ここで誤った認識をされることが多いのですが、同伴避難とは必ずしも同じ室内、居住空間内にペットを連れ込み飼養することではありません。
実際、同伴避難ができる避難所であっても、飼い主は他の避難者と同じく室内の居住スペース、ペットは人の居住区と離して設置された飼養スペースにまとめて区分けされることがほとんどです。
「人とペットの災害対策ガイドライン」の中でも、同伴避難とは必ずしも同室内での飼養を意味するものではなく、避難所によって飼養環境が異なるということが明記されていますが、世間では「同伴避難=避難所でペットと一緒の空間で暮らせる」という認識が独り歩きをしてしまっているように感じます。
この誤った認識のままでいると、実際に避難に向けて準備を進めていたとしても想定していた飼養環境と大きく異なってしまい、人とペットの両者に大きな負担をかけてしまう可能性もあります。
同室避難
同行避難や同伴避難とは別に、同室避難という言葉が使われることが増えてきました。
その名の通り、ペットと飼い主が同じ居住スペース内で避難生活を送ることを指し、多くの飼い主が望む避難生活の形式といえるでしょう。
当然自由に放し飼いはできず、クレートの中での飼養が必要にはなりますが、避難生活におけるペットのQOL(生活の質)の向上という意味でも非常に有意義なものです。
一部の市町村では同室避難可能な避難所を実装し、同室避難を想定した避難訓練を実施している事例もあります。
現状で同室避難を行う場合、吠え声や臭い、アレルギーなど他の避難者への配慮を考えるとまだまだ課題は多く残っており、全国での浸透には時間がかかることが予想されるでしょう。

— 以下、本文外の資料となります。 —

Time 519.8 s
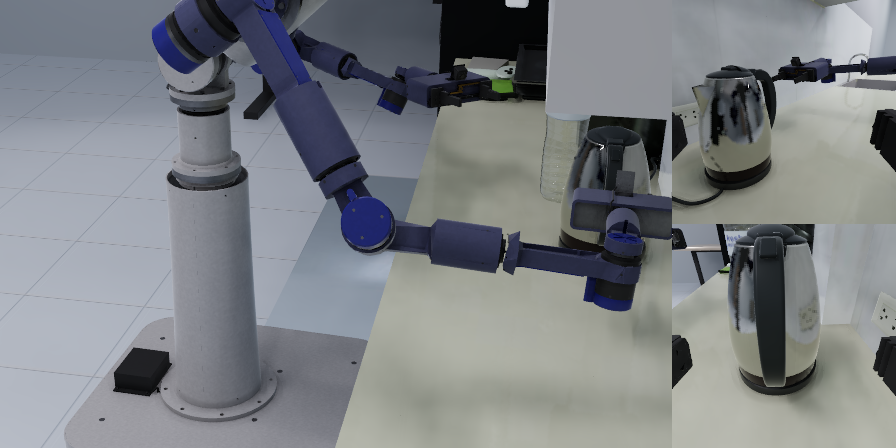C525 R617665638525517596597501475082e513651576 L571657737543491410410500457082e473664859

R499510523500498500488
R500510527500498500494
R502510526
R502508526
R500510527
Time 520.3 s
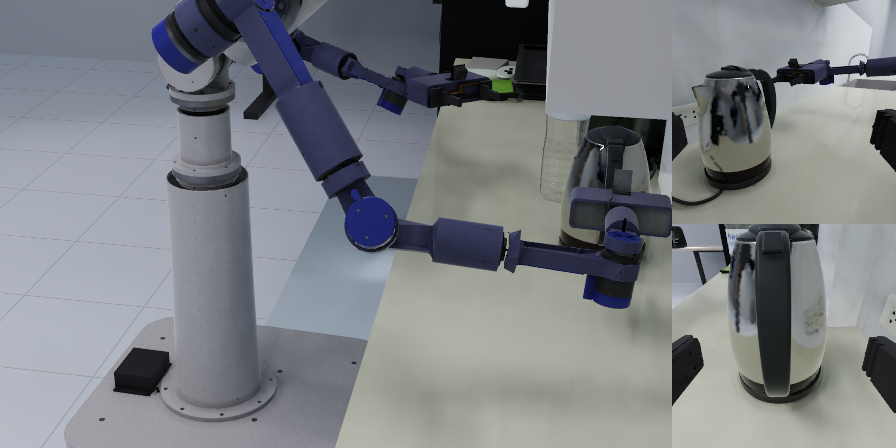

しかし、取り組みが着実に進んでおり、今後飼い主一人一人がマナーを重んじ、他者にも配慮をした避難に向けた備えを行えば、全国での同室避難所の運営も実現不可能なものではないと言えます。
人とペットの共生には飼い主の意識向上が不可欠ですので、一人でも多くの飼い主さんに正しい知識が浸透し広まることを祈っております。